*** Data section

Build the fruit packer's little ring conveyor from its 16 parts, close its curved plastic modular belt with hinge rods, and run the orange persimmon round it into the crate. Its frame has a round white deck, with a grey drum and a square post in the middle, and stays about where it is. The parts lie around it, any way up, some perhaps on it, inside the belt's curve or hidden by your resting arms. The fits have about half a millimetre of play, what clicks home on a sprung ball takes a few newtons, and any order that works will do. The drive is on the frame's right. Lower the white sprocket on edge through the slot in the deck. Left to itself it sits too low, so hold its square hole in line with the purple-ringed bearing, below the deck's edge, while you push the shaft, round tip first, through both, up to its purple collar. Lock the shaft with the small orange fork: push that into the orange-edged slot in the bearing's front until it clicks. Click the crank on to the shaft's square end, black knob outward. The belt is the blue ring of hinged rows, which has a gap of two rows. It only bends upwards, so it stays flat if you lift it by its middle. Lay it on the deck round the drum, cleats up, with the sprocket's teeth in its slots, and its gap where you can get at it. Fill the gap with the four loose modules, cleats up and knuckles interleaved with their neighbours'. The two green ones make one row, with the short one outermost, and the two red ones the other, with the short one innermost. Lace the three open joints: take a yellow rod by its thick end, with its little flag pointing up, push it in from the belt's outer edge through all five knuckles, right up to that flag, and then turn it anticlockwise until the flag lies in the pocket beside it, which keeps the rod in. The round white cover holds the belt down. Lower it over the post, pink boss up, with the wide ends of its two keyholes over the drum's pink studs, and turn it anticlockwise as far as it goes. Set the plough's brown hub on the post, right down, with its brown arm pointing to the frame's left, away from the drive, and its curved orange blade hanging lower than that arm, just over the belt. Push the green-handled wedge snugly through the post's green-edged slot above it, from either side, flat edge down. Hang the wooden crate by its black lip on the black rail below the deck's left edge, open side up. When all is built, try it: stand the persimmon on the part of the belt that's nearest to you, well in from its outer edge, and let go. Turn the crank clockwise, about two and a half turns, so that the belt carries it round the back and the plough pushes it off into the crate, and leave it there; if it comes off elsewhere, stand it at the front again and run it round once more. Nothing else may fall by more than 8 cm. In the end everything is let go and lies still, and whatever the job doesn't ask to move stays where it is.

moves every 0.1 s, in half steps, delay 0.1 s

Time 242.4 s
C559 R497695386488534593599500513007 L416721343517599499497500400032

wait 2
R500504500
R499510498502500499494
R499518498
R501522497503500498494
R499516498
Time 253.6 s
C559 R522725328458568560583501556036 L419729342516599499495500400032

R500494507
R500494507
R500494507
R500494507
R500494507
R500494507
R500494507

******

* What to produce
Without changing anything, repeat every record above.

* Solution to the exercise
Build the fruit packer's little ring conveyor from its 16 parts, close its curved plastic modular belt with hinge rods, and run the orange persimmon round it into the crate. Its frame has a round white deck, with a grey drum and a square post in the middle, and stays about where it is. The parts lie around it, any way up, some perhaps on it, inside the belt's curve or hidden by your resting arms. The fits have about half a millimetre of play, what clicks home on a sprung ball takes a few newtons, and any order that works will do. The drive is on the frame's right. Lower the white sprocket on edge through the slot in the deck. Left to itself it sits too low, so hold its square hole in line with the purple-ringed bearing, below the deck's edge, while you push the shaft, round tip first, through both, up to its purple collar. Lock the shaft with the small orange fork: push that into the orange-edged slot in the bearing's front until it clicks. Click the crank on to the shaft's square end, black knob outward. The belt is the blue ring of hinged rows, which has a gap of two rows. It only bends upwards, so it stays flat if you lift it by its middle. Lay it on the deck round the drum, cleats up, with the sprocket's teeth in its slots, and its gap where you can get at it. Fill the gap with the four loose modules, cleats up and knuckles interleaved with their neighbours'. The two green ones make one row, with the short one outermost, and the two red ones the other, with the short one innermost. Lace the three open joints: take a yellow rod by its thick end, with its little flag pointing up, push it in from the belt's outer edge through all five knuckles, right up to that flag, and then turn it anticlockwise until the flag lies in the pocket beside it, which keeps the rod in. The round white cover holds the belt down. Lower it over the post, pink boss up, with the wide ends of its two keyholes over the drum's pink studs, and turn it anticlockwise as far as it goes. Set the plough's brown hub on the post, right down, with its brown arm pointing to the frame's left, away from the drive, and its curved orange blade hanging lower than that arm, just over the belt. Push the green-handled wedge snugly through the post's green-edged slot above it, from either side, flat edge down. Hang the wooden crate by its black lip on the black rail below the deck's left edge, open side up. When all is built, try it: stand the persimmon on the part of the belt that's nearest to you, well in from its outer edge, and let go. Turn the crank clockwise, about two and a half turns, so that the belt carries it round the back and the plough pushes it off into the crate, and leave it there; if it comes off elsewhere, stand it at the front again and run it round once more. Nothing else may fall by more than 8 cm. In the end everything is let go and lies still, and whatever the job doesn't ask to move stays where it is.

moves every 0.1 s, in half steps, delay 0.1 s

Time 242.4 s
C559 R497695386488534593599500513007 L416721343517599499497500400032

wait 2
R500504500
R499510498502500499494
R499518498
R501522497503500498494
R499516498
Time 253.6 s
C559 R522725328458568560583501556036 L419729342516599499495500400032

R500494507
R500494507
R500494507
R500494507
R500494507
R500494507
R500494507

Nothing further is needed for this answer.